¿ECUADOR Y DARWIN? (in English please...)
In the fall of 1885, the Galapagos Islands' most famous visitor, Charles Darwin, arrived on the HMS Beagle and began collecting and observing the archipelago's unique animal and plant life. At the time, Darwin did not fully appreciate what he was seeing. Only after he returned home to England did the scientist begin to formulate his theory of evolution. Though the name Darwin is inseparable from the islands' history, they were actually discovered in 1535 by a Spanish bishop named Fray Tomas de Berlanga, who named the island Galapagos after the impressive giant tortoises.
Much of the same flora and fauna that inspired Darwin's The Origin of Species still thrives on the Galapagos today. Appropriately, ninety-seven percent of the island is national park. The legendary marine and land iguanas, the giant tortoises, and seal colonies of the Galapagos are among nature's most fantastic beings. Visitors will gasp at these stunning animals, all of which are highly approachable as their isolated evolution has not conditioned them to fear humans.

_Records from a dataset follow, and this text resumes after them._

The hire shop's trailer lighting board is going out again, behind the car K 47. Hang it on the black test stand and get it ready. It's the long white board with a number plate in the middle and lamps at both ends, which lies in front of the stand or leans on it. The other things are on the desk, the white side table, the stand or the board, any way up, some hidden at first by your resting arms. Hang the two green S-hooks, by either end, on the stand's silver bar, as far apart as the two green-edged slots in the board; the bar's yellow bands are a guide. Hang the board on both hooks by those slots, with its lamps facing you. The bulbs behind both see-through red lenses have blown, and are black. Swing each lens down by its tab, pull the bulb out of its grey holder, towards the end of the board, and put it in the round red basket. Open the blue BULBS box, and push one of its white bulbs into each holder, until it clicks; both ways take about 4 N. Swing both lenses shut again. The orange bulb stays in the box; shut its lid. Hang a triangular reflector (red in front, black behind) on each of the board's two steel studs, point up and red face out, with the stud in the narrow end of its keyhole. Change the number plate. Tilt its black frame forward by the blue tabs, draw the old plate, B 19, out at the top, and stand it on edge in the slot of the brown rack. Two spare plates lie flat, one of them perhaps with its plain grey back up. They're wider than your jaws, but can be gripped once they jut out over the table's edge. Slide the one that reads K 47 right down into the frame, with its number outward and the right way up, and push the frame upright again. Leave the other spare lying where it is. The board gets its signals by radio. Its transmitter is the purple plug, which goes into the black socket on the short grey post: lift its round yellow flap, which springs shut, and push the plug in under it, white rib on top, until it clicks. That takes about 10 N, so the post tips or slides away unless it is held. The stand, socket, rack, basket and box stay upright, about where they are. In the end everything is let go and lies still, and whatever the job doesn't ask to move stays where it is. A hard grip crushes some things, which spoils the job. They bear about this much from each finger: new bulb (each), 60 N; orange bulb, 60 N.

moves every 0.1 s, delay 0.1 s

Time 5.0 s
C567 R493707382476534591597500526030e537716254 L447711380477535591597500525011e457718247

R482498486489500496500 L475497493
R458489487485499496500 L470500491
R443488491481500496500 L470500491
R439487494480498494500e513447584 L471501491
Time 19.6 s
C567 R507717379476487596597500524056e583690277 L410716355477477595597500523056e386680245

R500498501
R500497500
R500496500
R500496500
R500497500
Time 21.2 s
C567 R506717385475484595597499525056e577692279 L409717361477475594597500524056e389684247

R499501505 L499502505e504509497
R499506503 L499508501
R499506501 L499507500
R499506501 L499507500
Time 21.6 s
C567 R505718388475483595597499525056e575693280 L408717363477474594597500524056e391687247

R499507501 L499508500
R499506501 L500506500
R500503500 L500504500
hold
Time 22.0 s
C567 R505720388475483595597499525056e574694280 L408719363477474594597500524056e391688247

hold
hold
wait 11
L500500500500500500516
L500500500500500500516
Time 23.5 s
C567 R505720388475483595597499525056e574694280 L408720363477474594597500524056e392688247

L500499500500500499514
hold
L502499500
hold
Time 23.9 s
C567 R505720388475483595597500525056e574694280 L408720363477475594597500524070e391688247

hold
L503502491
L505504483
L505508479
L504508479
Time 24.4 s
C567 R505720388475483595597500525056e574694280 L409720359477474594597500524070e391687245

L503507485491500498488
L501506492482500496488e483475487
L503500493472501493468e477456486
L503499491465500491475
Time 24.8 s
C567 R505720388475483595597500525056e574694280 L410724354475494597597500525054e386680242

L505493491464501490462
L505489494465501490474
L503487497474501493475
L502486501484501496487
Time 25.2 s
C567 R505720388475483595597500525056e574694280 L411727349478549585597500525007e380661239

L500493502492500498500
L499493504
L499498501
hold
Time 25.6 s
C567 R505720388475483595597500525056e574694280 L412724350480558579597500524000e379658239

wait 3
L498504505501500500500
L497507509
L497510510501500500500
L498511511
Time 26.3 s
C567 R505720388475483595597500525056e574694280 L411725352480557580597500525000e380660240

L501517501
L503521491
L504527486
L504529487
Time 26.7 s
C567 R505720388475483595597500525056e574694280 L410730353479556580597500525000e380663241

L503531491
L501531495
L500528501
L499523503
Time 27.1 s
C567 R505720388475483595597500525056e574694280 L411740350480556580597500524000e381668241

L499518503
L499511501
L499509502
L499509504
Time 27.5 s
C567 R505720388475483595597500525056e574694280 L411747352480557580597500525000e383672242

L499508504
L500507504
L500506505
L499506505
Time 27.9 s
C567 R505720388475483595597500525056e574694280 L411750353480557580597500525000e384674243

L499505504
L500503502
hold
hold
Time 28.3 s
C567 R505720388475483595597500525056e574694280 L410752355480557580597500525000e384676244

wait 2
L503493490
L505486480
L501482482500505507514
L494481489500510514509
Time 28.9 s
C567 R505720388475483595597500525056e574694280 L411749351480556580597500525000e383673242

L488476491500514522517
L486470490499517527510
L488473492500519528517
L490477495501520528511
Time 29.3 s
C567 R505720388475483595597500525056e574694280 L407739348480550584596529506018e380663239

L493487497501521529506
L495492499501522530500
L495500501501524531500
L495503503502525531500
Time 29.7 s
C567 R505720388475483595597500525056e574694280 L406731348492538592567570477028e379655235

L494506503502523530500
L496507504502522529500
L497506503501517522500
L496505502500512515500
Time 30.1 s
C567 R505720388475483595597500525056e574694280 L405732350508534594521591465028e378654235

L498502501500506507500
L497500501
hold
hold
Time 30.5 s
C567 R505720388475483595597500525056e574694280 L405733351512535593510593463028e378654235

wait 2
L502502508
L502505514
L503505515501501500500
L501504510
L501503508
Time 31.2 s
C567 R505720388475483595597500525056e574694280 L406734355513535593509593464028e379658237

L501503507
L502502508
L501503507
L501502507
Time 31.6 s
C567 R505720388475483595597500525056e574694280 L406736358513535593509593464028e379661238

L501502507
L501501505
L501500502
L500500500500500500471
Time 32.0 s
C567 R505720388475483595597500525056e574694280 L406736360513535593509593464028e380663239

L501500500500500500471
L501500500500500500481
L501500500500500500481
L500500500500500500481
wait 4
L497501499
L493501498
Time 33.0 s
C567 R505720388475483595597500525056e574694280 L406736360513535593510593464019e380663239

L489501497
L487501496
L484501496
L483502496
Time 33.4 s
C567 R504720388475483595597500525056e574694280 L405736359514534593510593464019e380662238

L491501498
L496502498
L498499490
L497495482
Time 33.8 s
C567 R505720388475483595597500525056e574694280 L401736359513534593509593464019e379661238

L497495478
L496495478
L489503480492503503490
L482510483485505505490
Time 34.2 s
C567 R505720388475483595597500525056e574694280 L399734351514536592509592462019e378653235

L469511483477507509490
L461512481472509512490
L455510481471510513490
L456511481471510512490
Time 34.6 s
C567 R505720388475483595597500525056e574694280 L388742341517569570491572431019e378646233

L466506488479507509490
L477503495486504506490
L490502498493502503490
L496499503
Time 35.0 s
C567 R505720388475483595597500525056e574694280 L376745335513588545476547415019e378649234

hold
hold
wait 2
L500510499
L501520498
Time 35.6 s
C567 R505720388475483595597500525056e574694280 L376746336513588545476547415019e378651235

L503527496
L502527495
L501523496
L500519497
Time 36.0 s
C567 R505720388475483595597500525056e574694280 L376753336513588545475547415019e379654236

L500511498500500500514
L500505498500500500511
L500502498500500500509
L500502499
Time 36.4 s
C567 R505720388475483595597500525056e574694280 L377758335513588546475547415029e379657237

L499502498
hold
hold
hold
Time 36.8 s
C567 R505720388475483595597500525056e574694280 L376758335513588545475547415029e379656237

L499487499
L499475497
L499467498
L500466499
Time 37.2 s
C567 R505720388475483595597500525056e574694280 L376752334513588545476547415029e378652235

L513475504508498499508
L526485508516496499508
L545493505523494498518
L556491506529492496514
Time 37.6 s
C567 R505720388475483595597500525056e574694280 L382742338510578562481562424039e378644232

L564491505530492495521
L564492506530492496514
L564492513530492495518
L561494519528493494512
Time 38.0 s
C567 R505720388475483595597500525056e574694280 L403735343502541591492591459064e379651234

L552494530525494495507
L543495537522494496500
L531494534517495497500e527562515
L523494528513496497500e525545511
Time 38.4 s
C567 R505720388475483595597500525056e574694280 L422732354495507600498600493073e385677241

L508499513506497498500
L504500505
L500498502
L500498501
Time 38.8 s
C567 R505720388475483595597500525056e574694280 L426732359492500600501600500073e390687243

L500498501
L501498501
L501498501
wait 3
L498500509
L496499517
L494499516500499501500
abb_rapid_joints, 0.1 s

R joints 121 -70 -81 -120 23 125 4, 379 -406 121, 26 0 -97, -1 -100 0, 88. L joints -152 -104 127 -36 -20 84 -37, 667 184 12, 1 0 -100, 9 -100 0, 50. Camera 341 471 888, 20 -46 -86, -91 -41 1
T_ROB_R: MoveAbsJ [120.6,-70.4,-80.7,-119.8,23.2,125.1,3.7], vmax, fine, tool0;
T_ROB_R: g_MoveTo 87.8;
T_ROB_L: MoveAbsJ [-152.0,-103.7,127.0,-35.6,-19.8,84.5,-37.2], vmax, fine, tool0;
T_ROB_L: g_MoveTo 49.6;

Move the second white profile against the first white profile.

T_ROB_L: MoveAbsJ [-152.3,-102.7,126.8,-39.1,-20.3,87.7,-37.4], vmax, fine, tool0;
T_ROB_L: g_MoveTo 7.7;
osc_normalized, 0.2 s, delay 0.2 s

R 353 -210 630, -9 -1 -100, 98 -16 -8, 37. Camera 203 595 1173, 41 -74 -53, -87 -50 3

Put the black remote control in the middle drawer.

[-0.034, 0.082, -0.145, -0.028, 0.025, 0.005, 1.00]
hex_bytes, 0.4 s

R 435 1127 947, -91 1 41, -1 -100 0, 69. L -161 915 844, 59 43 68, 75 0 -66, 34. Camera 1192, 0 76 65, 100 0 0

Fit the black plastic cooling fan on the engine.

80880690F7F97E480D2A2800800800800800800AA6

Iguanas and tortoises bask in the sun like bored movie stars, feet away from the photo-snapping Homo Sapiens. Though their indifference may make the animals seem humorously aloof, their very ignorance makes them vulnerable. A few bad experiences with humans can alter their behavior irrevocably and turn them reclusive. Respect their natural hospitality and keep your hands to yourself.